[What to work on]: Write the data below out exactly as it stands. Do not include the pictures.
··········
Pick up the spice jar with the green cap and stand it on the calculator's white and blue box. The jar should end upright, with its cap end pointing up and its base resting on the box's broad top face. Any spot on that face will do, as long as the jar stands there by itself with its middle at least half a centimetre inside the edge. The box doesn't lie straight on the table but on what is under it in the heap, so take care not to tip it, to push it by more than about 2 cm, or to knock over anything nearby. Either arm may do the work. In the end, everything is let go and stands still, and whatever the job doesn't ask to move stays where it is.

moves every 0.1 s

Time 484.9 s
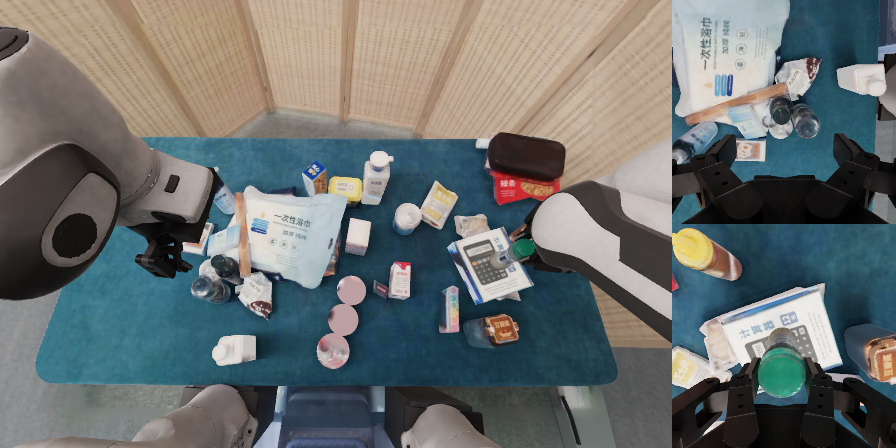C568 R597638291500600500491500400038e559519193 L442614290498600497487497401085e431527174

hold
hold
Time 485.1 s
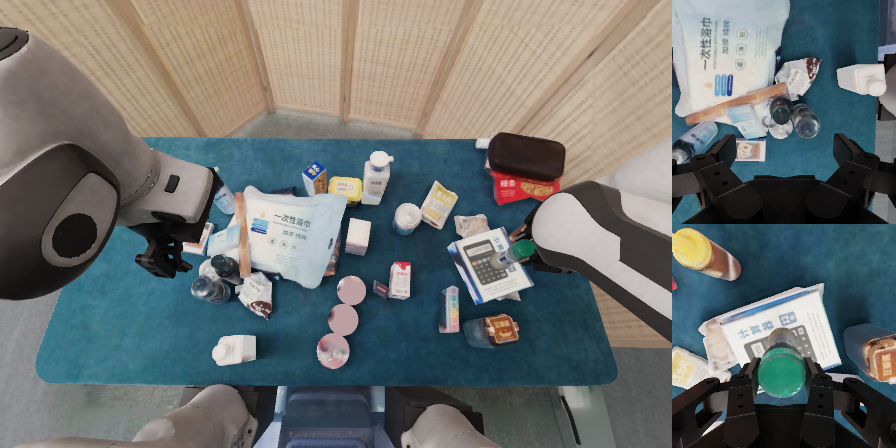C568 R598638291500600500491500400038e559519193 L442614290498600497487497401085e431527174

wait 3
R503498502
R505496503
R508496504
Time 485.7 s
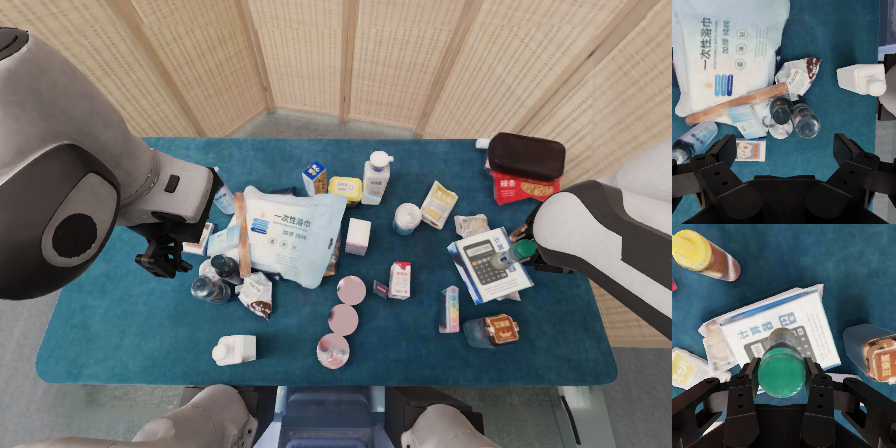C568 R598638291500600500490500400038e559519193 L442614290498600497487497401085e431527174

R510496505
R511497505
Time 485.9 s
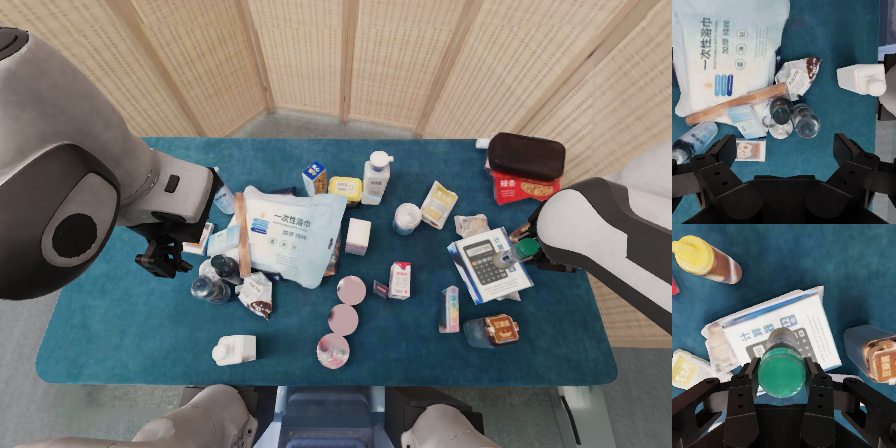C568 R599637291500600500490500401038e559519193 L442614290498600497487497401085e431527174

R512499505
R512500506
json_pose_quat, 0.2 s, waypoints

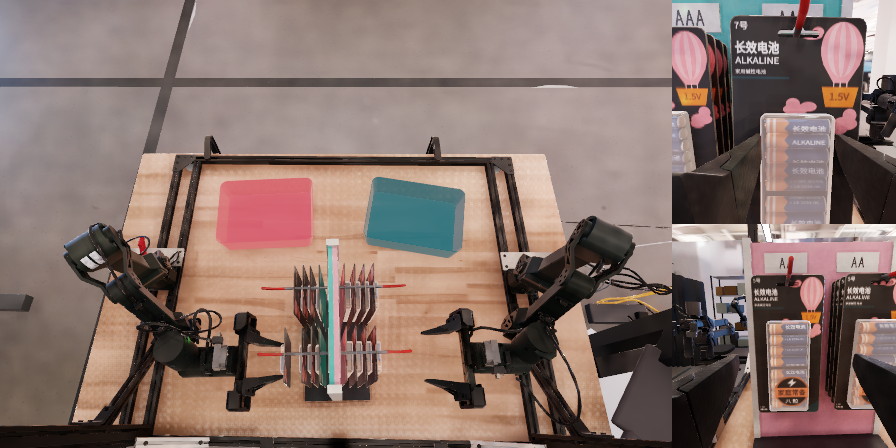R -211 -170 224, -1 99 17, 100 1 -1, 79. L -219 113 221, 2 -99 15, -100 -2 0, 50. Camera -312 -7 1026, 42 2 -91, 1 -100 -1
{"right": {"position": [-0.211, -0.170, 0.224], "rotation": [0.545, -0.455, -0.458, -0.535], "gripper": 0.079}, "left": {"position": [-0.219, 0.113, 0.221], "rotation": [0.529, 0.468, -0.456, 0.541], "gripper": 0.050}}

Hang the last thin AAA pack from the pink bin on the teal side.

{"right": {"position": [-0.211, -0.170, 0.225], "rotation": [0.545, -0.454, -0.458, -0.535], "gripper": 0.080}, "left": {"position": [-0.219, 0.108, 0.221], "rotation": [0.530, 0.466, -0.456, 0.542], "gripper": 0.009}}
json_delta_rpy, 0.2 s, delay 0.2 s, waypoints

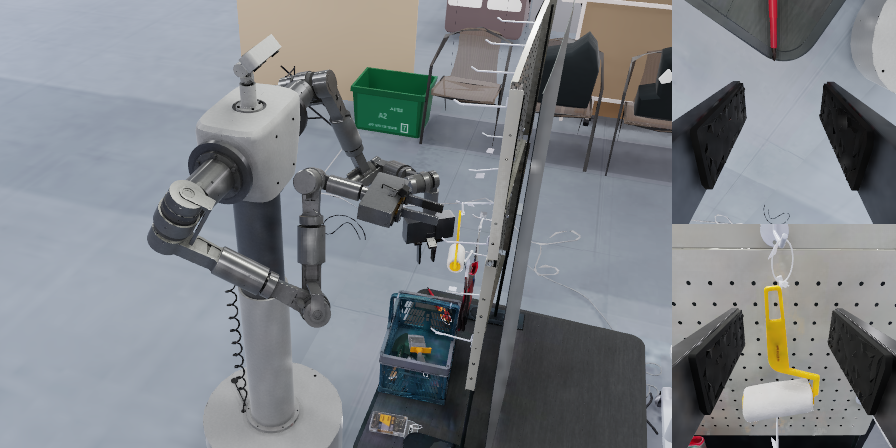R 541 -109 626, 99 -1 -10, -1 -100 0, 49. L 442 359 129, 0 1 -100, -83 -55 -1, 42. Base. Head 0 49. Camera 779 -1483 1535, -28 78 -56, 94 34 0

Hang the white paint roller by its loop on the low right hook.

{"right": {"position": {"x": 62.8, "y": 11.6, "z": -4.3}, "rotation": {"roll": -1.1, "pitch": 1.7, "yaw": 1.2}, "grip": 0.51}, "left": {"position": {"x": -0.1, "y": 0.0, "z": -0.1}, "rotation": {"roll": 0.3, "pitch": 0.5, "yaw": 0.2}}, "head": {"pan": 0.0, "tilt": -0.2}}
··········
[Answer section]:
Pick up the spice jar with the green cap and stand it on the calculator's white and blue box. The jar should end upright, with its cap end pointing up and its base resting on the box's broad top face. Any spot on that face will do, as long as the jar stands there by itself with its middle at least half a centimetre inside the edge. The box doesn't lie straight on the table but on what is under it in the heap, so take care not to tip it, to push it by more than about 2 cm, or to knock over anything nearby. Either arm may do the work. In the end, everything is let go and stands still, and whatever the job doesn't ask to move stays where it is.

moves every 0.1 s

Time 484.9 s
C568 R597638291500600500491500400038e559519193 L442614290498600497487497401085e431527174

hold
hold
Time 485.1 s
C568 R598638291500600500491500400038e559519193 L442614290498600497487497401085e431527174

wait 3
R503498502
R505496503
R508496504
Time 485.7 s
C568 R598638291500600500490500400038e559519193 L442614290498600497487497401085e431527174

R510496505
R511497505
Time 485.9 s
C568 R599637291500600500490500401038e559519193 L442614290498600497487497401085e431527174

R512499505
R512500506
json_pose_quat, 0.2 s, waypoints

R -211 -170 224, -1 99 17, 100 1 -1, 79. L -219 113 221, 2 -99 15, -100 -2 0, 50. Camera -312 -7 1026, 42 2 -91, 1 -100 -1
{"right": {"position": [-0.211, -0.170, 0.224], "rotation": [0.545, -0.455, -0.458, -0.535], "gripper": 0.079}, "left": {"position": [-0.219, 0.113, 0.221], "rotation": [0.529, 0.468, -0.456, 0.541], "gripper": 0.050}}

Hang the last thin AAA pack from the pink bin on the teal side.

{"right": {"position": [-0.211, -0.170, 0.225], "rotation": [0.545, -0.454, -0.458, -0.535], "gripper": 0.080}, "left": {"position": [-0.219, 0.108, 0.221], "rotation": [0.530, 0.466, -0.456, 0.542], "gripper": 0.009}}
json_delta_rpy, 0.2 s, delay 0.2 s, waypoints

R 541 -109 626, 99 -1 -10, -1 -100 0, 49. L 442 359 129, 0 1 -100, -83 -55 -1, 42. Base. Head 0 49. Camera 779 -1483 1535, -28 78 -56, 94 34 0

Hang the white paint roller by its loop on the low right hook.

{"right": {"position": {"x": 62.8, "y": 11.6, "z": -4.3}, "rotation": {"roll": -1.1, "pitch": 1.7, "yaw": 1.2}, "grip": 0.51}, "left": {"position": {"x": -0.1, "y": 0.0, "z": -0.1}, "rotation": {"roll": 0.3, "pitch": 0.5, "yaw": 0.2}}, "head": {"pan": 0.0, "tilt": -0.2}}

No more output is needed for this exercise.